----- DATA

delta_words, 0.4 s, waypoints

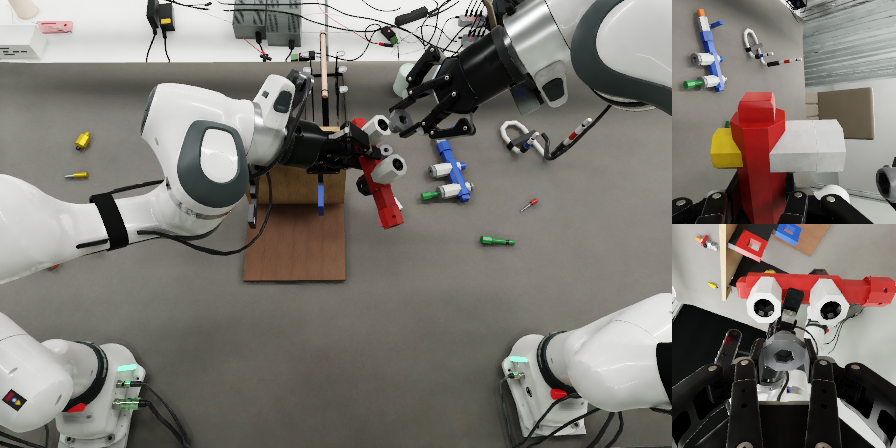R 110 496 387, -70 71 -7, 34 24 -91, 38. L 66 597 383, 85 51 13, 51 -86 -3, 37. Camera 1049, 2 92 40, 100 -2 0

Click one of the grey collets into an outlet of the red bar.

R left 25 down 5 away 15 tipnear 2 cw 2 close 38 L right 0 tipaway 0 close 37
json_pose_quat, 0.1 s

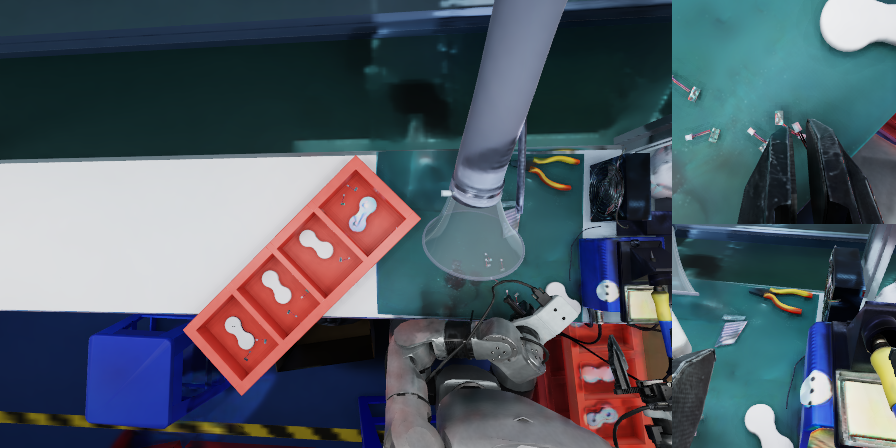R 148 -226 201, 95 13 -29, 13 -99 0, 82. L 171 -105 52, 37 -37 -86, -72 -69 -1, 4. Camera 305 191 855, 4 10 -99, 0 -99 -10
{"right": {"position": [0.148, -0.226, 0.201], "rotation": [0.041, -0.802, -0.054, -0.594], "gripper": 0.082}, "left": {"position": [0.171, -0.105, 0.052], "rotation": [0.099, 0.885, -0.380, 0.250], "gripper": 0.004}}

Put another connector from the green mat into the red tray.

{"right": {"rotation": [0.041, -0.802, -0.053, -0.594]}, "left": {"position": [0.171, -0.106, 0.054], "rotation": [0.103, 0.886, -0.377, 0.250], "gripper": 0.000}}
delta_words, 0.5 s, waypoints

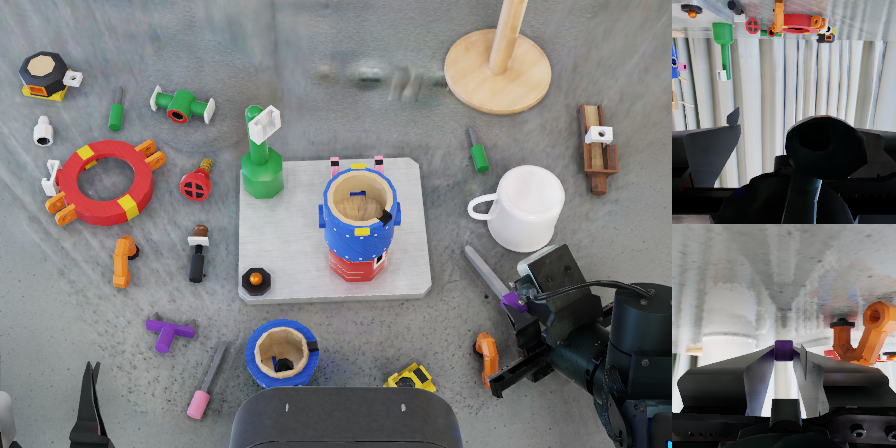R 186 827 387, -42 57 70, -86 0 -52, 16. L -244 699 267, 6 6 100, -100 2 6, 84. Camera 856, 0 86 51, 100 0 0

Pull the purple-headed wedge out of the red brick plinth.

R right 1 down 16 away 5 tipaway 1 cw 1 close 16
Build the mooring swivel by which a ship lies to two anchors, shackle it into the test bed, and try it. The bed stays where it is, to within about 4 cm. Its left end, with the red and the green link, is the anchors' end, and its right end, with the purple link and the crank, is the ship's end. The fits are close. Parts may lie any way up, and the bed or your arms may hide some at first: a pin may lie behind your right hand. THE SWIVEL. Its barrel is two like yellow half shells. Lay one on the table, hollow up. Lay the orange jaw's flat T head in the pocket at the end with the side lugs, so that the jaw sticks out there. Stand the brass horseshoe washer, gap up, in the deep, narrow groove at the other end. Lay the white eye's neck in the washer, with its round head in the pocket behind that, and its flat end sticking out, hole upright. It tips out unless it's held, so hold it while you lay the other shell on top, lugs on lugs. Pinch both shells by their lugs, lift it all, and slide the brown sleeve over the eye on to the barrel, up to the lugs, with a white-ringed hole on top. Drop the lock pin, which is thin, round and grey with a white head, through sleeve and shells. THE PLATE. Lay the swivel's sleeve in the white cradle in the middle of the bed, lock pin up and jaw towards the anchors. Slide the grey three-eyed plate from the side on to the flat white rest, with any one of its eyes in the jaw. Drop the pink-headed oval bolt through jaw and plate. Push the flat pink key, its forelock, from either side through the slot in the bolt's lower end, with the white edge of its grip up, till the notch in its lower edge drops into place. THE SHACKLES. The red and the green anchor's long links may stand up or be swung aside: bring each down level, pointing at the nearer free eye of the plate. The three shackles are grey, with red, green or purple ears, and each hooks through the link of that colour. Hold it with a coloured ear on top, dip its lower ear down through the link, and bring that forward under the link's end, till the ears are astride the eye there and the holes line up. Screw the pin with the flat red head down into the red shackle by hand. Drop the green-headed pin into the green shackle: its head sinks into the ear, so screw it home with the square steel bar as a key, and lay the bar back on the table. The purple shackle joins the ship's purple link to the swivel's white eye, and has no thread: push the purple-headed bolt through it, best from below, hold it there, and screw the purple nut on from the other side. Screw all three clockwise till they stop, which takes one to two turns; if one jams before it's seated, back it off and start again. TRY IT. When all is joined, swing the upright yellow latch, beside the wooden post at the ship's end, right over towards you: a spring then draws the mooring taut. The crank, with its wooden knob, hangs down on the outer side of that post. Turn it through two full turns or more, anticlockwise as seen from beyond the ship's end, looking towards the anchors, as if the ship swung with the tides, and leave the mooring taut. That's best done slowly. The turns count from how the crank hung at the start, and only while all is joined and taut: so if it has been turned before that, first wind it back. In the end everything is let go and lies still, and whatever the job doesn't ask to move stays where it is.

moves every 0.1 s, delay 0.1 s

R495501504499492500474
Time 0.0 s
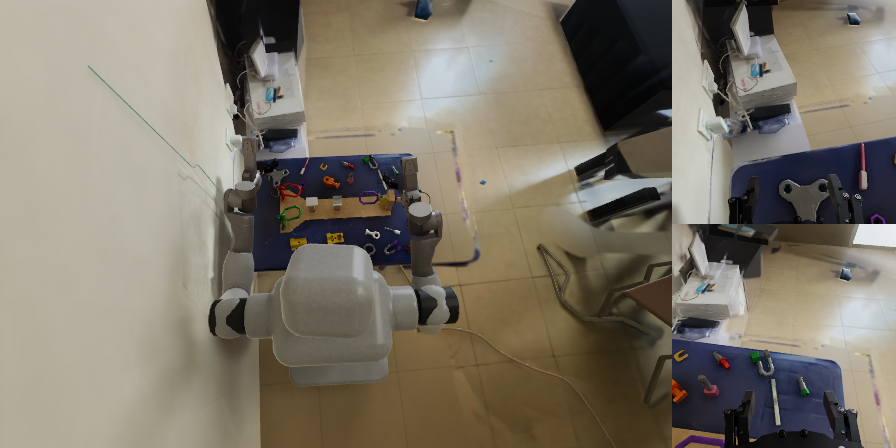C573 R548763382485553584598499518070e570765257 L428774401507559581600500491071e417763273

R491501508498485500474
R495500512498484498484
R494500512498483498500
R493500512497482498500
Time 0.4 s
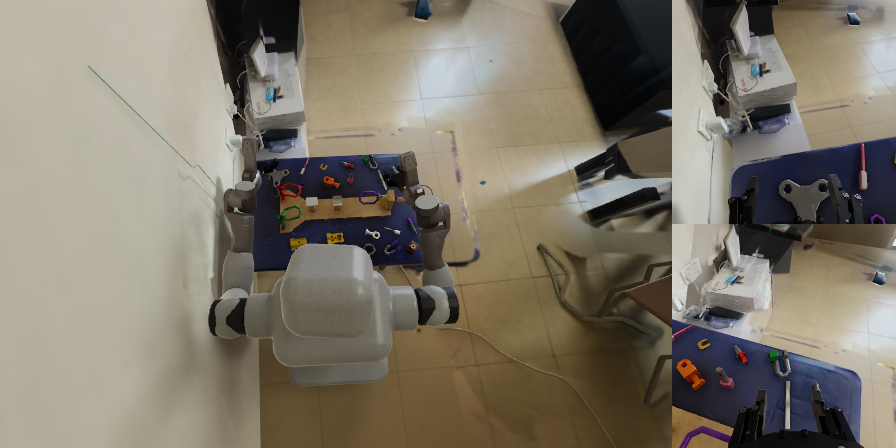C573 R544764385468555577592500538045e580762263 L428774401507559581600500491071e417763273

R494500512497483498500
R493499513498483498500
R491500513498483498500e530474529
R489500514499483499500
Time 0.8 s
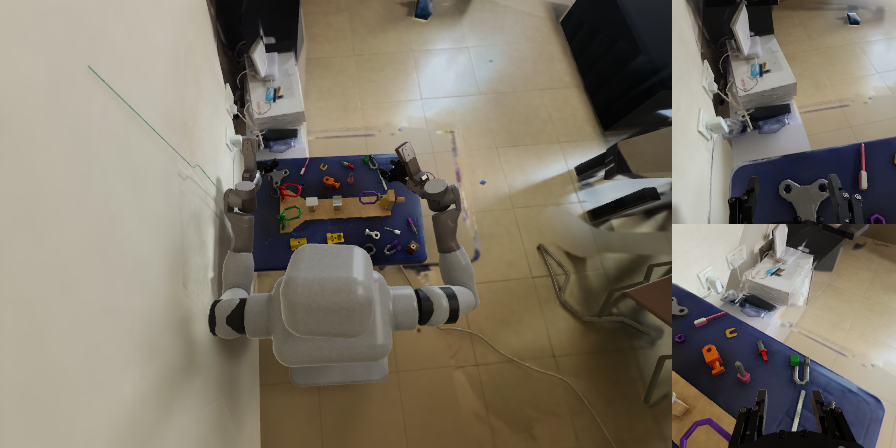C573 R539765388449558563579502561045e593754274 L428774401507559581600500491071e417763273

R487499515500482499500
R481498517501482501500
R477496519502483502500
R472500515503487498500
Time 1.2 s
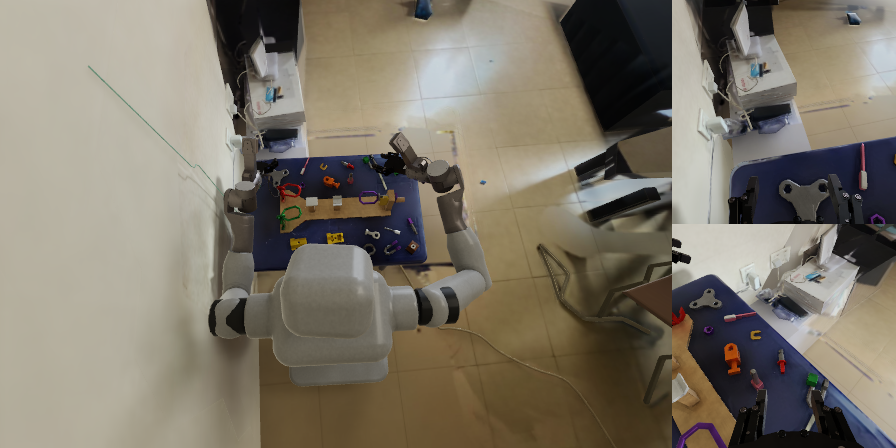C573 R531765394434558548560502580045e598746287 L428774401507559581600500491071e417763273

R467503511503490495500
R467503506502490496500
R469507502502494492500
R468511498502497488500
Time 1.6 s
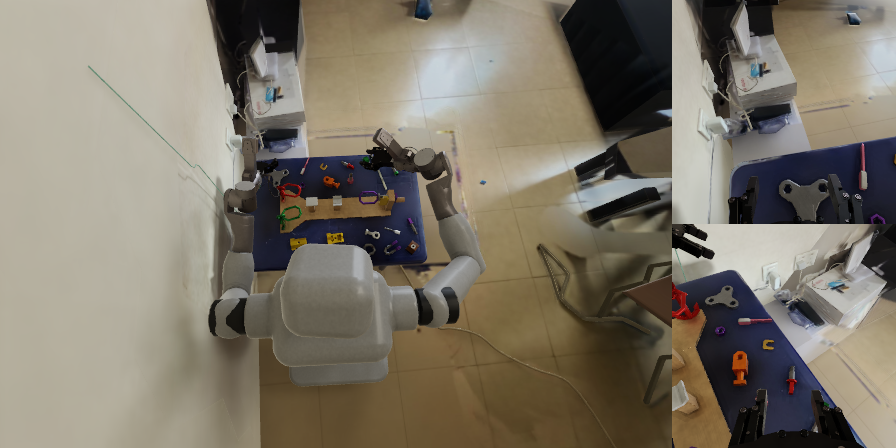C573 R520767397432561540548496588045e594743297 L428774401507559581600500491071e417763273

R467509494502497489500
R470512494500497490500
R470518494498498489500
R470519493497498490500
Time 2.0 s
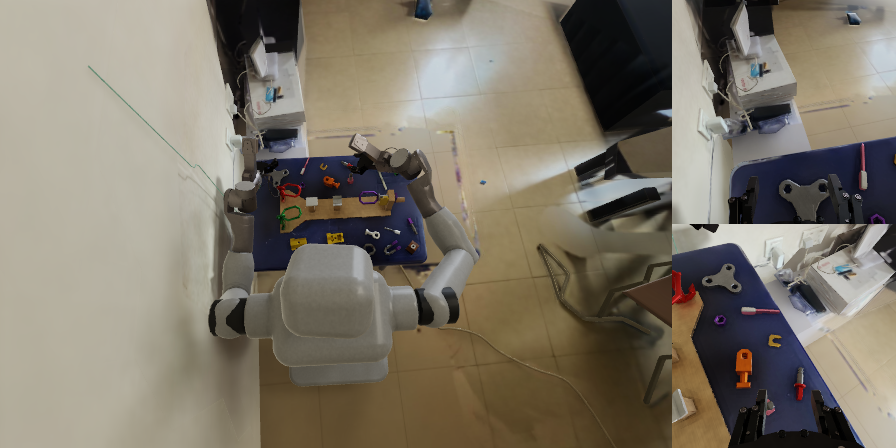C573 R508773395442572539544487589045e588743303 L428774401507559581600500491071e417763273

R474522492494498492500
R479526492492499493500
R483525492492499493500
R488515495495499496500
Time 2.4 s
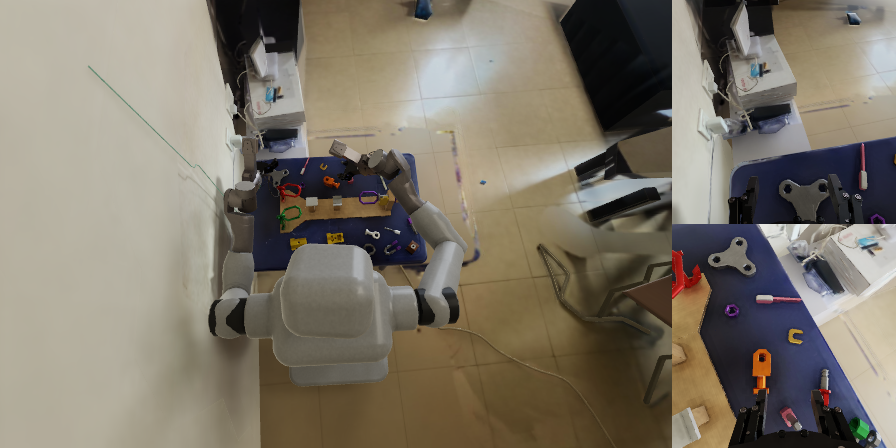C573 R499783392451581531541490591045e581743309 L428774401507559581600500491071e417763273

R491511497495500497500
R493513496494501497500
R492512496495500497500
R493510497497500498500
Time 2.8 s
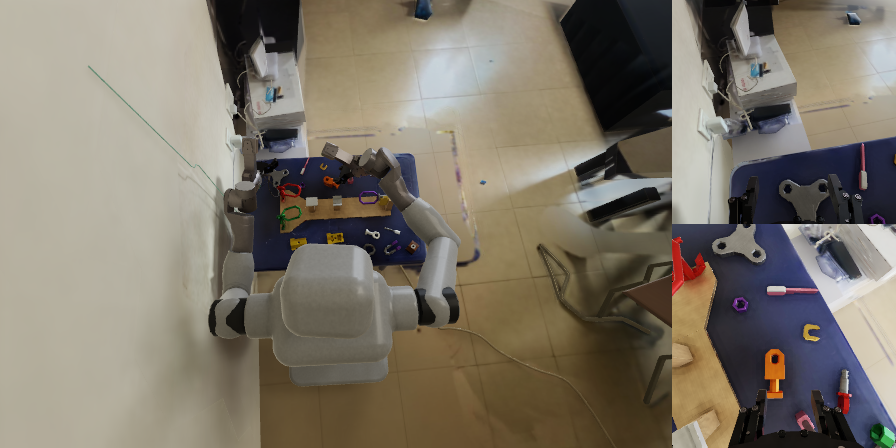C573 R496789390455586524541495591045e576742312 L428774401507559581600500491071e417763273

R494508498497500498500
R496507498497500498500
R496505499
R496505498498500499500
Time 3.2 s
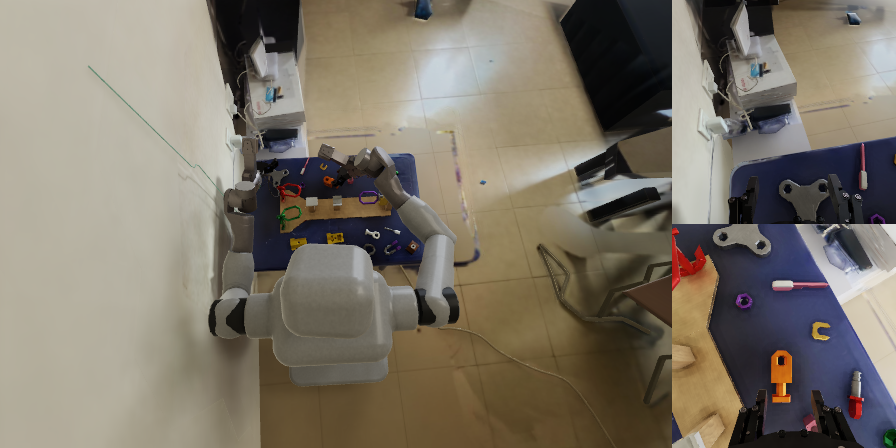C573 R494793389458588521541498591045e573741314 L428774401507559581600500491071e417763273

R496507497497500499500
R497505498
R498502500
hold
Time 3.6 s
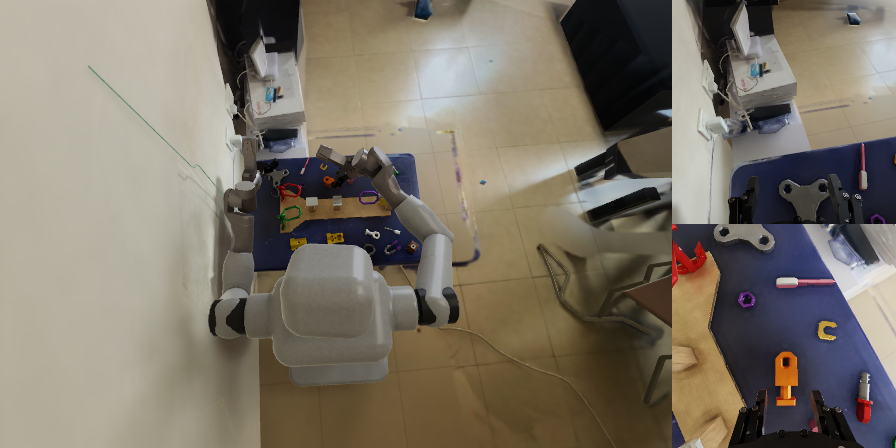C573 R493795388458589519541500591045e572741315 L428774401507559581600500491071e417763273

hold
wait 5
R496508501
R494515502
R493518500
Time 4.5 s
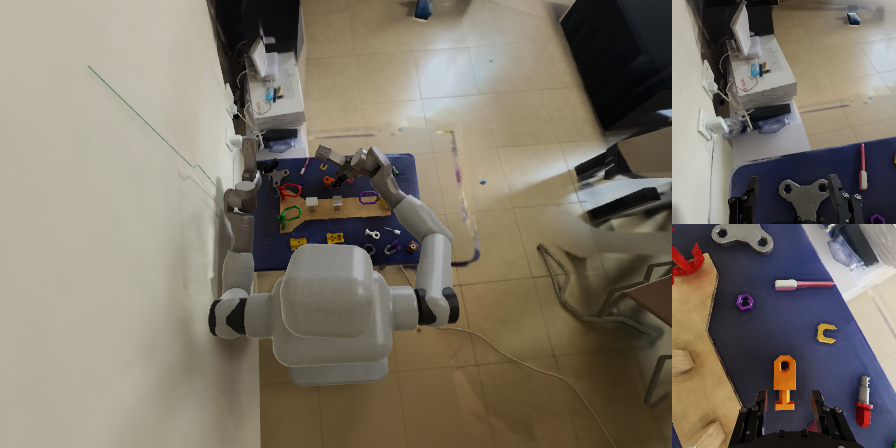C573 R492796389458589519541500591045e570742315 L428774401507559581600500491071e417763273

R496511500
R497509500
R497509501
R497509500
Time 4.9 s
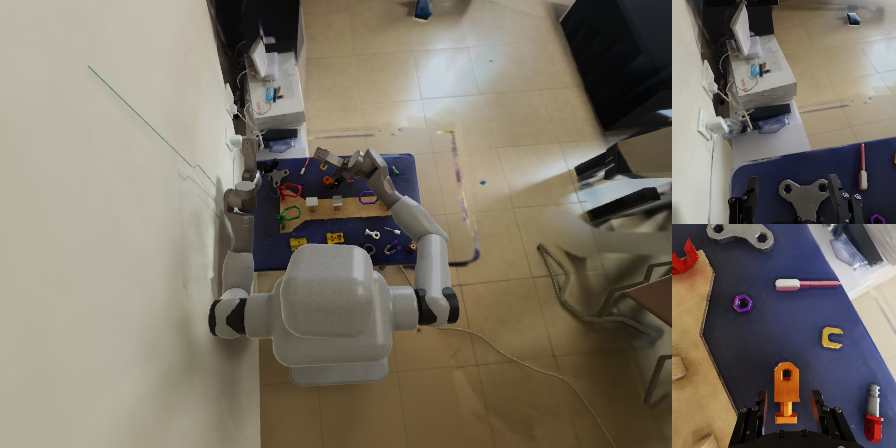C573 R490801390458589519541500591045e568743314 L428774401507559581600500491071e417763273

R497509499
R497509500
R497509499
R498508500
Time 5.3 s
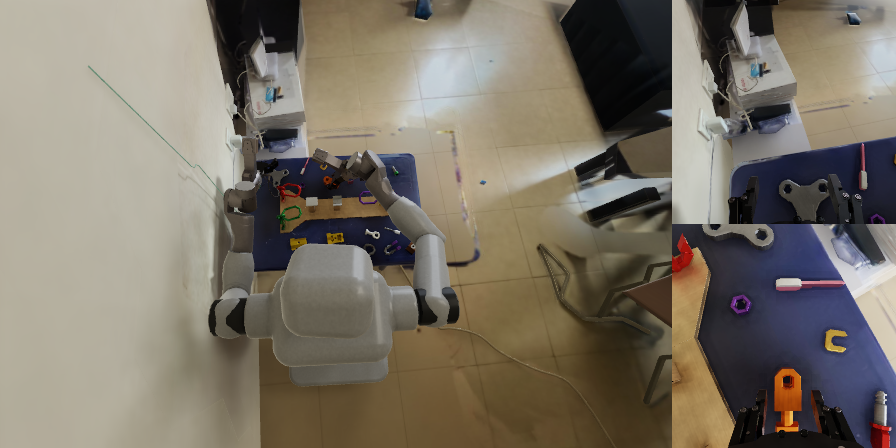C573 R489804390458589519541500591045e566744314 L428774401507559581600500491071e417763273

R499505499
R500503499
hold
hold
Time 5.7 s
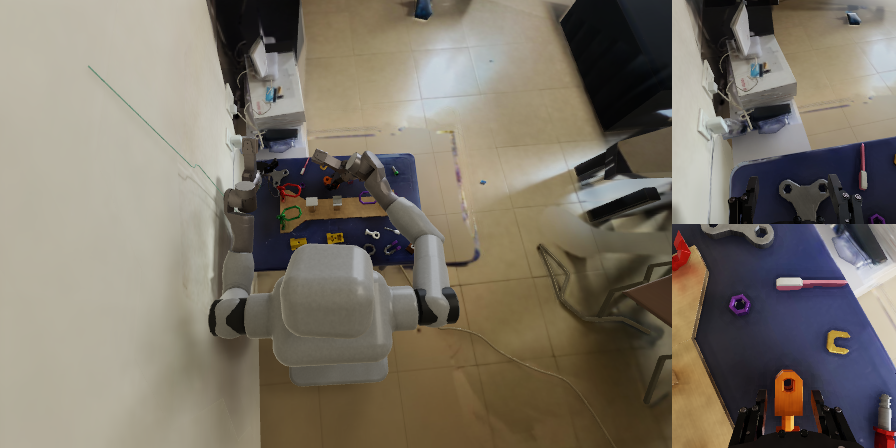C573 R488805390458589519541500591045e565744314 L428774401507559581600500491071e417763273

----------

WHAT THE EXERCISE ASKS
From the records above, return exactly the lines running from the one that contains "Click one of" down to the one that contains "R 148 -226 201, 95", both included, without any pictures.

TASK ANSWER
Click one of the grey collets into an outlet of the red bar.

R left 25 down 5 away 15 tipnear 2 cw 2 close 38 L right 0 tipaway 0 close 37
json_pose_quat, 0.1 s

R 148 -226 201, 95 13 -29, 13 -99 0, 82. L 171 -105 52, 37 -37 -86, -72 -69 -1, 4. Camera 305 191 855, 4 10 -99, 0 -99 -10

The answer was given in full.